Sa candidature est ensuite étudiée par le ministère des Affaires civiles de l’Autorité palestinienne à Ramallah. Puis par les autorités israéliennes, qui l’approuvent ou la rejettent. Enfin, un dernier avis est donné par deux ministères palestiniens compétents. Le candidat peut vérifier en ligne si sa demande a été acceptée. Il est ensuite autorisé à se rendre chez un fournisseur accrédité de ciment à Gaza. Au moment de retirer les matériaux, une caméra enregistre la transaction. C’est lui et personne d’autre qui est autorisé à se fournir en matériaux.
La large majorité des demandes aboutissent, mais elles mettent du temps. Les refus peuvent concerner des personnes dont la maison n’a pas été détruite mais qui font les démarches pour pour obtenir du ciment.
La complexité de ce processus est justifiée par Israël pour des raisons de sécurité. L’État hébreu a par ailleurs accusé à plusieurs reprises le Hamas de voler les matériaux de reconstruction pour les revendre au marché noir et reconstruire des tunnels. Israël avait notamment suspendu toute importation de ciment pendant 45 jours à Gaza en avril 2016, après avoir accusé Imad al-Baz, un haut responsable du ministère de l’Économie du Hamas, d’avoir détourné ce matériau de construction.
Une aide internationale à la traîne
La communauté internationale avait promis, à la Conférence du Caire en octobre 2014, d’octroyer 3,5 milliards de dollars (3,1 milliards d’euros ) d’aide à la bande de Gaza. Seuls 1,4 milliard (1,2 milliard d’euros) ont été versés, regrette le bureau du Coordonnateur spécial des Nations unies pour le processus de paix au Moyen-Orient, contacté par France 24. Selon cet organisme, ce manque de moyens compromet la reconstruction de plus de 5 000 logements parmi les 18 000 détruits ou sévéremment endommagés. Les pays du Golfe ont globalement tenu leurs promesses, mais ce n’est pas le cas des États-Unis qui n’ont donné que la moitié de leur engagement ou de certains pays européens.
Ahmed Fatouh, notre Observateur à Gaza, a pu commencer les travaux de reconstruction de sa maison. Il habite à Khuzaa, petite ville agricole du sud de Gaza qui avait notamment été l’objet d’une opération terrestre de l’armée israélienne en juillet 2014.
C’est la troisième fois que je reconstruis ma maison.
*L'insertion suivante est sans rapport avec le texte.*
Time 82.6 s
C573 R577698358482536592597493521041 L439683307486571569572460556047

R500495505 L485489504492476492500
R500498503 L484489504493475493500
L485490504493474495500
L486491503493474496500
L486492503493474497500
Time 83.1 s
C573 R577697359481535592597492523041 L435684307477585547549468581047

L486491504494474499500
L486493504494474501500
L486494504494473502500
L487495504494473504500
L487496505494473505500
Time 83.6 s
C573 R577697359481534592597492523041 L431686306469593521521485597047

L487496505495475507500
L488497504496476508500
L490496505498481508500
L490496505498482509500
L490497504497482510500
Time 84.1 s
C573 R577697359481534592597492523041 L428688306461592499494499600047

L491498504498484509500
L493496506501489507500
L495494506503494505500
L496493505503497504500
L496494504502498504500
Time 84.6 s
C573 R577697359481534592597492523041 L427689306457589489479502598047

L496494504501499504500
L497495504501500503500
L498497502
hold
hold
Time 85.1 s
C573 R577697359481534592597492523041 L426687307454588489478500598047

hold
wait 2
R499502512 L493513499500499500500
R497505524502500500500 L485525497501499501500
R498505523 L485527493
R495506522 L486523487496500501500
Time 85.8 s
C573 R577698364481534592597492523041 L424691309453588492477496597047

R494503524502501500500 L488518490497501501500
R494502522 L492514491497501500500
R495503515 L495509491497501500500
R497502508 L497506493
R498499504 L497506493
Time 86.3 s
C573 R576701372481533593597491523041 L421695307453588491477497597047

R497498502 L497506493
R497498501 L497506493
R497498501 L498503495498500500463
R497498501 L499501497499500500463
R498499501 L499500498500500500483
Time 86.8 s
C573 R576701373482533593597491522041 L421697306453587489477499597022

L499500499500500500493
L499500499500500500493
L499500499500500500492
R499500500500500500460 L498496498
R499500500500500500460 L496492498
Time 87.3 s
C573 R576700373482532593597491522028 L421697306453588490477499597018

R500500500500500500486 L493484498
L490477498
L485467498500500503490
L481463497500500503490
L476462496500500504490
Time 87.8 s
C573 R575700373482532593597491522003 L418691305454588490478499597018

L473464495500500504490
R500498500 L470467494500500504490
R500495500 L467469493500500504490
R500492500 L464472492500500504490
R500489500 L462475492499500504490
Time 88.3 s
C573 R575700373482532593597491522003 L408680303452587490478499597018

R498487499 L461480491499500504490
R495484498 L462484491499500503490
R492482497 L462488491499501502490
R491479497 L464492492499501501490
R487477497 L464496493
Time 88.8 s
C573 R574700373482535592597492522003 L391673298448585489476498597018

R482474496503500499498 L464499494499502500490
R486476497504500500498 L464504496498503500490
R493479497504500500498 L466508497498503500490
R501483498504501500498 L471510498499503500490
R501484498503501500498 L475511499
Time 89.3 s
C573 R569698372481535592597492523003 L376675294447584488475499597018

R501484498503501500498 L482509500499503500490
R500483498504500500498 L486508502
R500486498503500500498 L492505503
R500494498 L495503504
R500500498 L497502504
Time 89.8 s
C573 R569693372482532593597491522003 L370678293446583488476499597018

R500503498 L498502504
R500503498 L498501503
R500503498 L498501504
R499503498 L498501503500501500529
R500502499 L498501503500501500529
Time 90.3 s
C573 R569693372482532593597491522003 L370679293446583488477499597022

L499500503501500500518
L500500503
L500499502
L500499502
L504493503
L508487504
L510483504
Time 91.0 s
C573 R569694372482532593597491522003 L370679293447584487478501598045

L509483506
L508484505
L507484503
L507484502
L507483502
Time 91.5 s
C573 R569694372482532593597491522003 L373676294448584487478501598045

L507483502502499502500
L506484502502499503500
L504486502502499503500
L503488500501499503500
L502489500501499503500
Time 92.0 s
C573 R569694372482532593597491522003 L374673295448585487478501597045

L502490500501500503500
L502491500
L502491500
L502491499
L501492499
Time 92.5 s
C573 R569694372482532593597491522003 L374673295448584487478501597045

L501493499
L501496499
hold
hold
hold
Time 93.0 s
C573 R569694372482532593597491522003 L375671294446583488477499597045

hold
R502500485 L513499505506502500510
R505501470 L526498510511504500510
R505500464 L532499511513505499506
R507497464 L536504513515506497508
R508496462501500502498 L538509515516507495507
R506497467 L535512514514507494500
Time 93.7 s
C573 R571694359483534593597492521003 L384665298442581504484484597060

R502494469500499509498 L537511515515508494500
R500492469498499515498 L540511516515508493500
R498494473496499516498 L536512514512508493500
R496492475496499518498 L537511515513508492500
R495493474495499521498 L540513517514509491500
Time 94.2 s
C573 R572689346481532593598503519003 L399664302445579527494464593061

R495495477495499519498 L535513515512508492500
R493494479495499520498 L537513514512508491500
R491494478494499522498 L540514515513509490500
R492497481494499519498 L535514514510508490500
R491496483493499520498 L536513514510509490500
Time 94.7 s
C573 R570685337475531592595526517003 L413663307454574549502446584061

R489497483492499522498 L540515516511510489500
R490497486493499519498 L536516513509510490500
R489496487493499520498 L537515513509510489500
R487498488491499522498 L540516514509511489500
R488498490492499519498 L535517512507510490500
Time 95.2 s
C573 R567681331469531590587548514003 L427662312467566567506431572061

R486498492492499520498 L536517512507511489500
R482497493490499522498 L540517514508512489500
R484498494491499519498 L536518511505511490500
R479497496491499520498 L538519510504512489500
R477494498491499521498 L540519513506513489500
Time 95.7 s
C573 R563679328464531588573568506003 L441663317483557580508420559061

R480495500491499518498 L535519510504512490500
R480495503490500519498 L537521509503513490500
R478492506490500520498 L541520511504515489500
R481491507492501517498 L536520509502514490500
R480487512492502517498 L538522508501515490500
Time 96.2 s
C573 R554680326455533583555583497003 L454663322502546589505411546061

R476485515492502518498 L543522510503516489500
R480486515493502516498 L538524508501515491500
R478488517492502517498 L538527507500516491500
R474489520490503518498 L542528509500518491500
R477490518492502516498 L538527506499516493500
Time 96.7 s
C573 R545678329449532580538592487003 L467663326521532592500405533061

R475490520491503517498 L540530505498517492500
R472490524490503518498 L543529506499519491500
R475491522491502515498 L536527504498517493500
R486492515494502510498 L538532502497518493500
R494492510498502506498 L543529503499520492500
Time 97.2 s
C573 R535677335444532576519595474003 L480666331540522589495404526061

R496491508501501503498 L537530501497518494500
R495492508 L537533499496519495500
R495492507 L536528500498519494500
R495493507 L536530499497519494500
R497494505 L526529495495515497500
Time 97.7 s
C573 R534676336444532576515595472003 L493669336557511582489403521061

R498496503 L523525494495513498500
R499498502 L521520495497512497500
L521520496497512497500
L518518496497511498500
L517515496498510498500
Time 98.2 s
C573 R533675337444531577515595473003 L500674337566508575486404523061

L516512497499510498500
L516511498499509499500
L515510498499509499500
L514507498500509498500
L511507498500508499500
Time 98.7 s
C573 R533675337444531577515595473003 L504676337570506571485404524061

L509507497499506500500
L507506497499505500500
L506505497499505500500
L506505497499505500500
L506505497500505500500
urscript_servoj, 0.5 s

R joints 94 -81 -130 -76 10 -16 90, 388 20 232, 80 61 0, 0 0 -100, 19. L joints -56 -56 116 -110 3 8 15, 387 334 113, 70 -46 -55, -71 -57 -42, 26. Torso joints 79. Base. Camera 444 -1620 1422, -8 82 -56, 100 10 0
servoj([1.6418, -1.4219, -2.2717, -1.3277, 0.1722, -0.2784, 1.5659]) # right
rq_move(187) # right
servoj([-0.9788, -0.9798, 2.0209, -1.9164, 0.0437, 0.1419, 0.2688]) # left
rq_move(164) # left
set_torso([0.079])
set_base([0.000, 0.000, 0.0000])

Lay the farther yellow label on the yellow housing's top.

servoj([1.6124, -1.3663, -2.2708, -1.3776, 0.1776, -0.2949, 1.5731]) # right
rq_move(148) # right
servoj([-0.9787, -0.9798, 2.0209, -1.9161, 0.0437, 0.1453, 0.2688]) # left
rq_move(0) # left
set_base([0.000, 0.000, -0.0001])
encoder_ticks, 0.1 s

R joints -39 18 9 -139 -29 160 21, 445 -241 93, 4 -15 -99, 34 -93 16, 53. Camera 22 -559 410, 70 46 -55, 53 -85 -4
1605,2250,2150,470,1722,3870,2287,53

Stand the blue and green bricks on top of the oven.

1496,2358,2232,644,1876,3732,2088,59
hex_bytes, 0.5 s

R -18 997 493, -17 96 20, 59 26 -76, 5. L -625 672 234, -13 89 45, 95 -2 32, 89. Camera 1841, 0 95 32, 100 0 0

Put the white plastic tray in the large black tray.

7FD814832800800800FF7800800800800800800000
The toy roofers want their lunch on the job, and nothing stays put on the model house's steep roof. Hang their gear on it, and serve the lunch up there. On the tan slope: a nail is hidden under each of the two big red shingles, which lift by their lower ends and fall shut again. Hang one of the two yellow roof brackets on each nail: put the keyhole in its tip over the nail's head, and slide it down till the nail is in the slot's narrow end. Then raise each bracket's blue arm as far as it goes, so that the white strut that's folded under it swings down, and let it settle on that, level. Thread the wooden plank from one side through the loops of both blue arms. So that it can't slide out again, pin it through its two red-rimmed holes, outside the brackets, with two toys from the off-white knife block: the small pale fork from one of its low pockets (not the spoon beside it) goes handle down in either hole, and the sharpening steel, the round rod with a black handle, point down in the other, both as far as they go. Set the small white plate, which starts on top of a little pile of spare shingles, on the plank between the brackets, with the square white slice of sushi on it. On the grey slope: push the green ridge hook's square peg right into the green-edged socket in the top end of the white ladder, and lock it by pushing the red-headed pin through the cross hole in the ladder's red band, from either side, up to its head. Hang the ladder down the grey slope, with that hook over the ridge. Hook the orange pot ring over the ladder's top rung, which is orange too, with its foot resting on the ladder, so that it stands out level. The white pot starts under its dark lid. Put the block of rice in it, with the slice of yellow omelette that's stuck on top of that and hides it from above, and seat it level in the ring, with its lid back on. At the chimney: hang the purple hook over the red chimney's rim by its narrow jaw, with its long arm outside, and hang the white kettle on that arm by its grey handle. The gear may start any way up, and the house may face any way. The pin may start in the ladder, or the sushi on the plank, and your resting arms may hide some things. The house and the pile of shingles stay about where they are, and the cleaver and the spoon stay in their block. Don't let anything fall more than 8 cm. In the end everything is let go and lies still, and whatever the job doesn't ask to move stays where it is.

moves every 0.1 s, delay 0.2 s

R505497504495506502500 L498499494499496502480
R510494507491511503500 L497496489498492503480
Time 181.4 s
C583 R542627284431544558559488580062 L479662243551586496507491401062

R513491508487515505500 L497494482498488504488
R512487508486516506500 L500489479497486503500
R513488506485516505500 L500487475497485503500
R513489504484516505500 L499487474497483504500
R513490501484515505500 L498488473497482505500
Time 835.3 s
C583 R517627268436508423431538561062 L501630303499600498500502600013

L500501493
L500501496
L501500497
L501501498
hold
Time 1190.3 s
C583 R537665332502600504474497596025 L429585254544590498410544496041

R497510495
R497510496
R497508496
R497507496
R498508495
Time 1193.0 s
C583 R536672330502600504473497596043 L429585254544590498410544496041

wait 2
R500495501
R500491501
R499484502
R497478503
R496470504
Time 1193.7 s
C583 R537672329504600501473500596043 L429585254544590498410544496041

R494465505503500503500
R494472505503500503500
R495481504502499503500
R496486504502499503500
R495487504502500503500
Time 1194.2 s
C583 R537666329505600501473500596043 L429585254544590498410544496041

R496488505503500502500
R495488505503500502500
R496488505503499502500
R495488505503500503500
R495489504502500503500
La dernière fois, c’était en 2009. Elle avait été en partie détruite par un bulldozer de l’armée israélienne. Je m’étais endetté pour la reconstruire. Je n’avais pas reçu d’aide de la communauté internationale mais cette fois, j’ai obtenu une aide de 30 000 dollars (…) du Qatar. C’est ce qui a été estimé par un ingénieur du ministère palestinien des Travaux publics. Je ne pense pas que ce sera suffisant pour finir l’ensemble des travaux. J’ai néanmoins pu embaucher un maçon. Nous devrions être en mesure d’emménager dans quatre ou cinq mois. Pendant ce temps, je vis avec ma famille dans un appartement, nous payons 100 dollars par mois, sans compter l’eau et l’électricité.
Mohamed habite dans le quartier de Shujaiyeh à Gaza ville.
Après deux ans d’attente, j’ai décidé de commencer seul les travaux. Nous vivons dans une caravane où la chaleur devient très vite insupportable l’été. J’ai emprunté de l’argent autour de moi et me suis procuré du ciment sur le marché noir. Il ne s’agit pas de ciment qui provient des tunnels construits par le Hamas à Gaza. Ils ont été détruits pendant la dernière offensive. [NDLR : Des tunnels continuent d’être construits. Un tunnel a récemment été découvert à la frontière entre Israël et Gaza]
Il arrive que des propriétaires décident de construire des maisons de plus petite taille et revendent le ciment dont ils n’ont pas besoin pour avoir un peu de liquidité. Ce ciment coûte cher. Une tonne peut coûter jusqu’à 300 dollars. Mais cela me permet d’avancer sur les travaux dans l’espoir de vite retrouver ma maison.